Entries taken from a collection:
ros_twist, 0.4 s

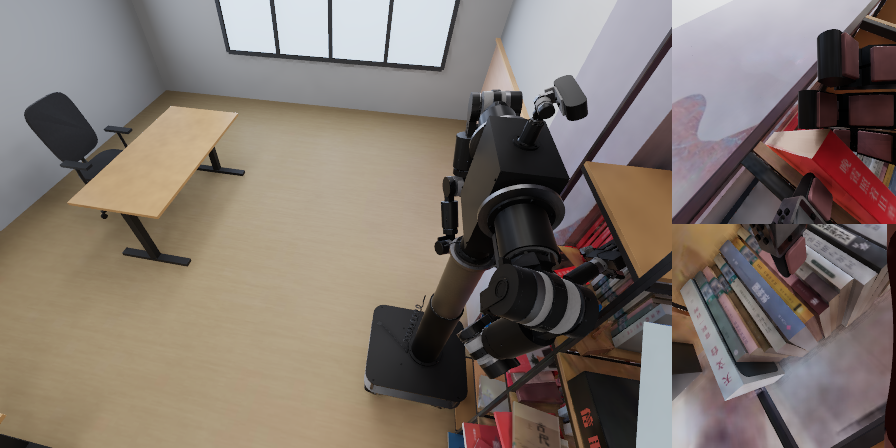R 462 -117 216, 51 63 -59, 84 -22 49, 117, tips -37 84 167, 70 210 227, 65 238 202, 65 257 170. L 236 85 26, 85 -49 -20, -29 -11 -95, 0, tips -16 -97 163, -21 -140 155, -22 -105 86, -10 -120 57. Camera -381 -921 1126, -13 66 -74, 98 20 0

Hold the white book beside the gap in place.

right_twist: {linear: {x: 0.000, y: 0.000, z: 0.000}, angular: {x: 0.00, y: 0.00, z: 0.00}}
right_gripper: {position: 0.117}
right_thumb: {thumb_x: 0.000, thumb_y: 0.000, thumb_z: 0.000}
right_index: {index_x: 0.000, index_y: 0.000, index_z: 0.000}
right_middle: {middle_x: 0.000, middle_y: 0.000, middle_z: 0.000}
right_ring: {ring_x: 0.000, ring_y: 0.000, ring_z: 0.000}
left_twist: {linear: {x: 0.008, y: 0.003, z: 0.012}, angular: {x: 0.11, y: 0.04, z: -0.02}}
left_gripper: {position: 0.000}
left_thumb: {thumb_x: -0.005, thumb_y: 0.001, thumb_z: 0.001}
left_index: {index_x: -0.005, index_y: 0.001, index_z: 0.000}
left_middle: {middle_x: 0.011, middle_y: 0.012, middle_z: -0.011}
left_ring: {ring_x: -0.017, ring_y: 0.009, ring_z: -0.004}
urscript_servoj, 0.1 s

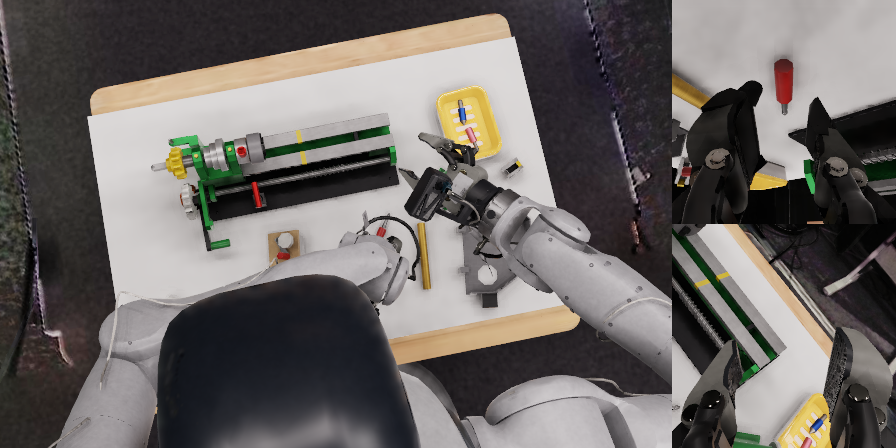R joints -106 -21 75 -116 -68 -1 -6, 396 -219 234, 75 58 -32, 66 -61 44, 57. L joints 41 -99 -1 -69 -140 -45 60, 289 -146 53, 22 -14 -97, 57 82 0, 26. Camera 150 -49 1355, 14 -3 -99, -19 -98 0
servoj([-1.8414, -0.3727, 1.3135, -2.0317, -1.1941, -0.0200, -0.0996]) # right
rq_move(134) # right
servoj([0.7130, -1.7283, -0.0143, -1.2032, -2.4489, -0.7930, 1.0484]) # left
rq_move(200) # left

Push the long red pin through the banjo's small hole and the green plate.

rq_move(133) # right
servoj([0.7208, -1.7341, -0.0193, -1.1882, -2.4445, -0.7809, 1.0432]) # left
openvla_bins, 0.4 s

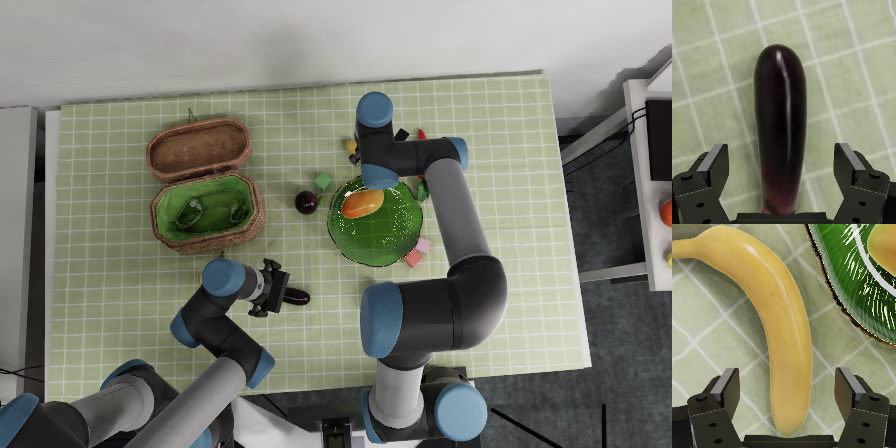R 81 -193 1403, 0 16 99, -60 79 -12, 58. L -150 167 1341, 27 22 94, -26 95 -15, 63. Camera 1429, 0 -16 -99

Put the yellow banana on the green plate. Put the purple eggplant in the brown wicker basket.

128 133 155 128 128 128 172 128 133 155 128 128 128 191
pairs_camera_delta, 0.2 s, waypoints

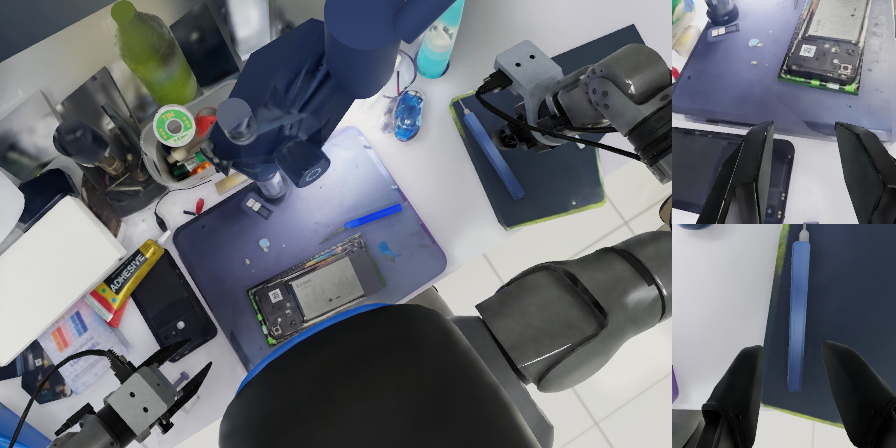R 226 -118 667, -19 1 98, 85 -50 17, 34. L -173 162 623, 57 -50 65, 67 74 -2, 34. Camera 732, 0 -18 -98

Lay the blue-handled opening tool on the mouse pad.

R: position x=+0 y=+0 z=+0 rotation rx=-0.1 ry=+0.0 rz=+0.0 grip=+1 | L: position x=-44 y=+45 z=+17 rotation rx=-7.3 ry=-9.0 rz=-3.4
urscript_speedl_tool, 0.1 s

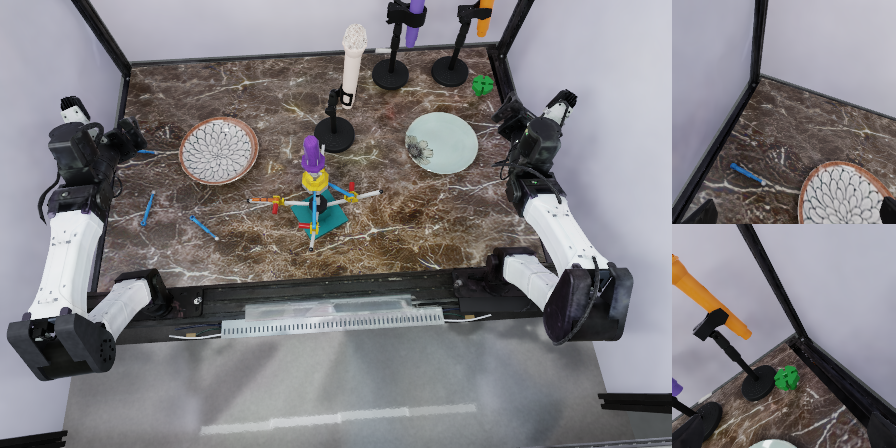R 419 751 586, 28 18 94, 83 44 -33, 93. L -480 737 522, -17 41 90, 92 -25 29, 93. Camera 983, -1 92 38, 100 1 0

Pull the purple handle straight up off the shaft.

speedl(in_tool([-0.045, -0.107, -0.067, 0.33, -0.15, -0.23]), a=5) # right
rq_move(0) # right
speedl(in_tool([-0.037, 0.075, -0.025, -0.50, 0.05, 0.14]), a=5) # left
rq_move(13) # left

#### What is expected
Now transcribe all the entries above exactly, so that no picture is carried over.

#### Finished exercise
ros_twist, 0.4 s

R 462 -117 216, 51 63 -59, 84 -22 49, 117, tips -37 84 167, 70 210 227, 65 238 202, 65 257 170. L 236 85 26, 85 -49 -20, -29 -11 -95, 0, tips -16 -97 163, -21 -140 155, -22 -105 86, -10 -120 57. Camera -381 -921 1126, -13 66 -74, 98 20 0

Hold the white book beside the gap in place.

right_twist: {linear: {x: 0.000, y: 0.000, z: 0.000}, angular: {x: 0.00, y: 0.00, z: 0.00}}
right_gripper: {position: 0.117}
right_thumb: {thumb_x: 0.000, thumb_y: 0.000, thumb_z: 0.000}
right_index: {index_x: 0.000, index_y: 0.000, index_z: 0.000}
right_middle: {middle_x: 0.000, middle_y: 0.000, middle_z: 0.000}
right_ring: {ring_x: 0.000, ring_y: 0.000, ring_z: 0.000}
left_twist: {linear: {x: 0.008, y: 0.003, z: 0.012}, angular: {x: 0.11, y: 0.04, z: -0.02}}
left_gripper: {position: 0.000}
left_thumb: {thumb_x: -0.005, thumb_y: 0.001, thumb_z: 0.001}
left_index: {index_x: -0.005, index_y: 0.001, index_z: 0.000}
left_middle: {middle_x: 0.011, middle_y: 0.012, middle_z: -0.011}
left_ring: {ring_x: -0.017, ring_y: 0.009, ring_z: -0.004}
urscript_servoj, 0.1 s

R joints -106 -21 75 -116 -68 -1 -6, 396 -219 234, 75 58 -32, 66 -61 44, 57. L joints 41 -99 -1 -69 -140 -45 60, 289 -146 53, 22 -14 -97, 57 82 0, 26. Camera 150 -49 1355, 14 -3 -99, -19 -98 0
servoj([-1.8414, -0.3727, 1.3135, -2.0317, -1.1941, -0.0200, -0.0996]) # right
rq_move(134) # right
servoj([0.7130, -1.7283, -0.0143, -1.2032, -2.4489, -0.7930, 1.0484]) # left
rq_move(200) # left

Push the long red pin through the banjo's small hole and the green plate.

rq_move(133) # right
servoj([0.7208, -1.7341, -0.0193, -1.1882, -2.4445, -0.7809, 1.0432]) # left
openvla_bins, 0.4 s

R 81 -193 1403, 0 16 99, -60 79 -12, 58. L -150 167 1341, 27 22 94, -26 95 -15, 63. Camera 1429, 0 -16 -99

Put the yellow banana on the green plate. Put the purple eggplant in the brown wicker basket.

128 133 155 128 128 128 172 128 133 155 128 128 128 191
pairs_camera_delta, 0.2 s, waypoints

R 226 -118 667, -19 1 98, 85 -50 17, 34. L -173 162 623, 57 -50 65, 67 74 -2, 34. Camera 732, 0 -18 -98

Lay the blue-handled opening tool on the mouse pad.

R: position x=+0 y=+0 z=+0 rotation rx=-0.1 ry=+0.0 rz=+0.0 grip=+1 | L: position x=-44 y=+45 z=+17 rotation rx=-7.3 ry=-9.0 rz=-3.4
urscript_speedl_tool, 0.1 s

R 419 751 586, 28 18 94, 83 44 -33, 93. L -480 737 522, -17 41 90, 92 -25 29, 93. Camera 983, -1 92 38, 100 1 0

Pull the purple handle straight up off the shaft.

speedl(in_tool([-0.045, -0.107, -0.067, 0.33, -0.15, -0.23]), a=5) # right
rq_move(0) # right
speedl(in_tool([-0.037, 0.075, -0.025, -0.50, 0.05, 0.14]), a=5) # left
rq_move(13) # left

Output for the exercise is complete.